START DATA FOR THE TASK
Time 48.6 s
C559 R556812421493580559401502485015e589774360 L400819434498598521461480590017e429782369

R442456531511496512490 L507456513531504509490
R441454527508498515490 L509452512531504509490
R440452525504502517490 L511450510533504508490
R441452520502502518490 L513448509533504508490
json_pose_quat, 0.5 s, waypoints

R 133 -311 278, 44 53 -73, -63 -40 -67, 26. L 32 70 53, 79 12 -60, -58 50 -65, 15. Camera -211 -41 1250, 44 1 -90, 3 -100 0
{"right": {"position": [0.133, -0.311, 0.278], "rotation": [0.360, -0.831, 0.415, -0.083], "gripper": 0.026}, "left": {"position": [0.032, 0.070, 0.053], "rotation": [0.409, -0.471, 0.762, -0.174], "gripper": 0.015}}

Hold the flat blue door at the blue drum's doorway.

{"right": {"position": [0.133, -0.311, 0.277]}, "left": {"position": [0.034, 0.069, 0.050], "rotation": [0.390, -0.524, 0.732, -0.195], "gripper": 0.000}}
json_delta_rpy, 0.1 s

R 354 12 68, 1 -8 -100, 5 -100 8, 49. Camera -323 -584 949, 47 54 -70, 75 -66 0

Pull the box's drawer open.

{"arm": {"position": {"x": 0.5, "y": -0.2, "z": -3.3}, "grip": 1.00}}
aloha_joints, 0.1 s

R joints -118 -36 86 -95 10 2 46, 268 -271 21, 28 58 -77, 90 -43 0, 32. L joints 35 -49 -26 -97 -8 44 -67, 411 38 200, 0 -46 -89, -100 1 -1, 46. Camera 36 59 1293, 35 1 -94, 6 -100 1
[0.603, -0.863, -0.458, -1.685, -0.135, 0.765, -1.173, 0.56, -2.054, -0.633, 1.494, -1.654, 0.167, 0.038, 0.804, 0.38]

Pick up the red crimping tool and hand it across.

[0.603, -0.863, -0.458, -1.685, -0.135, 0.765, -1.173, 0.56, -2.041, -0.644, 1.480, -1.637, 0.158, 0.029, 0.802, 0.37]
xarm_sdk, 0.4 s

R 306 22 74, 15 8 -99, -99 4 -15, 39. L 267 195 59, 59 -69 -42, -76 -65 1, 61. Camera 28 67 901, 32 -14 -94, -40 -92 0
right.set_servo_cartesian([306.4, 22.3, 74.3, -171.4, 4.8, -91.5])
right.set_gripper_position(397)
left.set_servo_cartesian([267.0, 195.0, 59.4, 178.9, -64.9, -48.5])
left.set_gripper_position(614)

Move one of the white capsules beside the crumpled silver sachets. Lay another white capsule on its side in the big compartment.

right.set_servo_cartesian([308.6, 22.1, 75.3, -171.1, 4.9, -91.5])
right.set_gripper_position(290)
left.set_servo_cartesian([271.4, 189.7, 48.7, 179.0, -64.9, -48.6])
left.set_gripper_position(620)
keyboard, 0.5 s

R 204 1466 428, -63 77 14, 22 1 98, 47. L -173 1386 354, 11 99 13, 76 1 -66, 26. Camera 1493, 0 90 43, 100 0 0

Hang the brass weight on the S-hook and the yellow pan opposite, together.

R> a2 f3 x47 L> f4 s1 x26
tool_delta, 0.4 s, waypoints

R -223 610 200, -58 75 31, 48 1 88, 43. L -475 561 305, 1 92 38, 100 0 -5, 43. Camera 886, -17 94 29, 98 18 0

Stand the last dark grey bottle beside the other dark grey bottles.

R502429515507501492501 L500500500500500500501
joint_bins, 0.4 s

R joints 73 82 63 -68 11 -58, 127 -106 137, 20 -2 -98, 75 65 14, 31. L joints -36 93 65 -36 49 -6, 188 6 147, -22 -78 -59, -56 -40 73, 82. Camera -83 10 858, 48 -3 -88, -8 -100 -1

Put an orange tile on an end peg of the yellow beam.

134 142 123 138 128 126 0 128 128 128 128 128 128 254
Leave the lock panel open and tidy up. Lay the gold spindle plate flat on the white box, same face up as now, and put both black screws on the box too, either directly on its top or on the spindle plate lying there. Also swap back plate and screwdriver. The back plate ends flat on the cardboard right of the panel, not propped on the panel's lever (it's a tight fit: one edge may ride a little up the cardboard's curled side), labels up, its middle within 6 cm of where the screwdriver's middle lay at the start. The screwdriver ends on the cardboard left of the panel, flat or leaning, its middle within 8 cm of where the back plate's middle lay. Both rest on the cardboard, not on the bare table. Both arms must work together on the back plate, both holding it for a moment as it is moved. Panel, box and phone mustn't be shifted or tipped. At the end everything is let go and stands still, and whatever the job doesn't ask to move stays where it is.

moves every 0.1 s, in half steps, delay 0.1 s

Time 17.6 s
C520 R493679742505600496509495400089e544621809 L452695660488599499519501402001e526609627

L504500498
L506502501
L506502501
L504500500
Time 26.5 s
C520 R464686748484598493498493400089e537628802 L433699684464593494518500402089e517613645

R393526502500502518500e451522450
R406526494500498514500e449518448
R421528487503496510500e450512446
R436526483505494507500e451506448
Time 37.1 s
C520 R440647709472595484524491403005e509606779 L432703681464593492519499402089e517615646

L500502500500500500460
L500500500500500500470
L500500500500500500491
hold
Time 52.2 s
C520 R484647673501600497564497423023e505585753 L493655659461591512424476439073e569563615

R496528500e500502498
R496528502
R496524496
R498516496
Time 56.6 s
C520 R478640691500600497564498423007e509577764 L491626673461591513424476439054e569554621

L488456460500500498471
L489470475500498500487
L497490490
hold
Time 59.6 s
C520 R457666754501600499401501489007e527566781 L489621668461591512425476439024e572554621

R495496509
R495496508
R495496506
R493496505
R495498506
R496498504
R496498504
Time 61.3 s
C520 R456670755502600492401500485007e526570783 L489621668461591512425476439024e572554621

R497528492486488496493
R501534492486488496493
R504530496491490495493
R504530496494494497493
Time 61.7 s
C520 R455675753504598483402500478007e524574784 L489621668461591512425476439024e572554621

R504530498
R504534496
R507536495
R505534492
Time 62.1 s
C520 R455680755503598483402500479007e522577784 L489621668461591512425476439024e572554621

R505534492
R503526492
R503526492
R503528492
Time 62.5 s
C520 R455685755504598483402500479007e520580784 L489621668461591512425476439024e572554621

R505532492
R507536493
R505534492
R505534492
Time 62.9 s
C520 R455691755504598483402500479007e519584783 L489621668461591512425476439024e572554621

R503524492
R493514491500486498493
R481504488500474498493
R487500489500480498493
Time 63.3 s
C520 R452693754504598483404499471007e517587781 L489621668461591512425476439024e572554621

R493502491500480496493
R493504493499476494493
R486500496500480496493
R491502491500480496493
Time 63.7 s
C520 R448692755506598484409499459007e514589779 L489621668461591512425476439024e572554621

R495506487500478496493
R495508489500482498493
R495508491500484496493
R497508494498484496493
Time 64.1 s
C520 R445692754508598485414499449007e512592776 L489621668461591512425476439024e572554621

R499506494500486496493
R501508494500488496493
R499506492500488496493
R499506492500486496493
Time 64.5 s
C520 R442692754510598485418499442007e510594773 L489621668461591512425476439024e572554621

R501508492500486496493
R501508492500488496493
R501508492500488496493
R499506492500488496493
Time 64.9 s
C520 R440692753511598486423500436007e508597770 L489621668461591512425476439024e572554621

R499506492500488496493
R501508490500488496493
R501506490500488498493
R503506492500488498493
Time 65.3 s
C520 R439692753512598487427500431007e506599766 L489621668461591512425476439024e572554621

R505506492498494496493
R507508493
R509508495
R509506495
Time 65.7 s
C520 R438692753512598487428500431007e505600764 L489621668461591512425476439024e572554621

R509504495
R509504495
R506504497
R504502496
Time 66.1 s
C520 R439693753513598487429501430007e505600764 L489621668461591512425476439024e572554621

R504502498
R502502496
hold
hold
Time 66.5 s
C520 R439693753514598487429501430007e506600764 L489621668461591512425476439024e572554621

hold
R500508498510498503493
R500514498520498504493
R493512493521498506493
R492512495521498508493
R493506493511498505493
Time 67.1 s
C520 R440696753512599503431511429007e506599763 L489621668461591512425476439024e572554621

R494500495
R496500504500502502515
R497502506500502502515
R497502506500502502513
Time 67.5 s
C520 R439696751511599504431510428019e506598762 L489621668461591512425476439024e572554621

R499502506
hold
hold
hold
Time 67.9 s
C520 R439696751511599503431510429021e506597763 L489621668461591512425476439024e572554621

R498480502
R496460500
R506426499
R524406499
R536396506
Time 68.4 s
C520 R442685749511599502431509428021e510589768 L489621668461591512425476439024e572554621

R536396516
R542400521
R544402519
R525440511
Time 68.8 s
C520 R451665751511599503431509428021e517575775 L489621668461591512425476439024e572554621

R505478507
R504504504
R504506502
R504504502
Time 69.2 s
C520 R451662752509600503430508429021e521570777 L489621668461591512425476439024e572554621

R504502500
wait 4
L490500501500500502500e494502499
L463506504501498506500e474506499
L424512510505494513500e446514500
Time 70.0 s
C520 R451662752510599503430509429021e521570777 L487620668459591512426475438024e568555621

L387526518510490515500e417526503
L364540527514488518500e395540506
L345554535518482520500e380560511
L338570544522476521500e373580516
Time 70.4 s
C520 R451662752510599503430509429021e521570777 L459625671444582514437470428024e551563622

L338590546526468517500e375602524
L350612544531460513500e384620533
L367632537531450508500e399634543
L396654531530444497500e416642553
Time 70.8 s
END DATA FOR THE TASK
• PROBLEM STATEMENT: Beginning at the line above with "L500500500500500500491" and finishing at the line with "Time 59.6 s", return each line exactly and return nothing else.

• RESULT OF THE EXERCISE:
L500500500500500500491
hold
Time 52.2 s
C520 R484647673501600497564497423023e505585753 L493655659461591512424476439073e569563615

R496528500e500502498
R496528502
R496524496
R498516496
Time 56.6 s
C520 R478640691500600497564498423007e509577764 L491626673461591513424476439054e569554621

L488456460500500498471
L489470475500498500487
L497490490
hold
Time 59.6 s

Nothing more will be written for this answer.